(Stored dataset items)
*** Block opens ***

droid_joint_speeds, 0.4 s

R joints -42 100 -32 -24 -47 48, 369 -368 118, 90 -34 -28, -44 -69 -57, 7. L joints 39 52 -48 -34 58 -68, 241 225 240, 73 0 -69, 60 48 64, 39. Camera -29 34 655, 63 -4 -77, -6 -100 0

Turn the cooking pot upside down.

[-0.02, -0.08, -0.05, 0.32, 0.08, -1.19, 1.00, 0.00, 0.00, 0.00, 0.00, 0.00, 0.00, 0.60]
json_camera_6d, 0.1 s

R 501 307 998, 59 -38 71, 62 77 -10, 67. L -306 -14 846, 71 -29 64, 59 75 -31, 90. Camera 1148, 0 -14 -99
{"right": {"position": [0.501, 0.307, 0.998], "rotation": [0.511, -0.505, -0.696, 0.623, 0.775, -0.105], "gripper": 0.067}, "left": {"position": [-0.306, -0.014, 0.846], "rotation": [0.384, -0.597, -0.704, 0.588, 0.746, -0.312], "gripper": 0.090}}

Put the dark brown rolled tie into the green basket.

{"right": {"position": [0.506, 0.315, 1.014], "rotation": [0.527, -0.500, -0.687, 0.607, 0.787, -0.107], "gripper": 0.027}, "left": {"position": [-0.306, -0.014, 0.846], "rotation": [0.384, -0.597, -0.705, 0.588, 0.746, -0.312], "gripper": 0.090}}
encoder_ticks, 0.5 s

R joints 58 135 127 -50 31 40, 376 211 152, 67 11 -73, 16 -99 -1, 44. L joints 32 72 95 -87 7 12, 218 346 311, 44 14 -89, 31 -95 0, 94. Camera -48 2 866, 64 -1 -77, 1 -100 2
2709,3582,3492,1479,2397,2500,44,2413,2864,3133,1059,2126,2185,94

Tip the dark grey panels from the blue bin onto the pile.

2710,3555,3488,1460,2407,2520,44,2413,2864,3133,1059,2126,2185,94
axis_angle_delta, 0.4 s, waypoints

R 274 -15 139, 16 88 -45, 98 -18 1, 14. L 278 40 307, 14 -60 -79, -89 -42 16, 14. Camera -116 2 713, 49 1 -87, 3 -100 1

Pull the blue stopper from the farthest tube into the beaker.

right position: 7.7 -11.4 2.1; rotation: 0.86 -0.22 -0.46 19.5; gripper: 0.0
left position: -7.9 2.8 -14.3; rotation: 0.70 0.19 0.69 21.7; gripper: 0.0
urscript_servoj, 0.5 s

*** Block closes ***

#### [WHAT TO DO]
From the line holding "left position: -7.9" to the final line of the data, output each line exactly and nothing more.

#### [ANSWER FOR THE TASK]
left position: -7.9 2.8 -14.3; rotation: 0.70 0.19 0.69 21.7; gripper: 0.0
urscript_servoj, 0.5 s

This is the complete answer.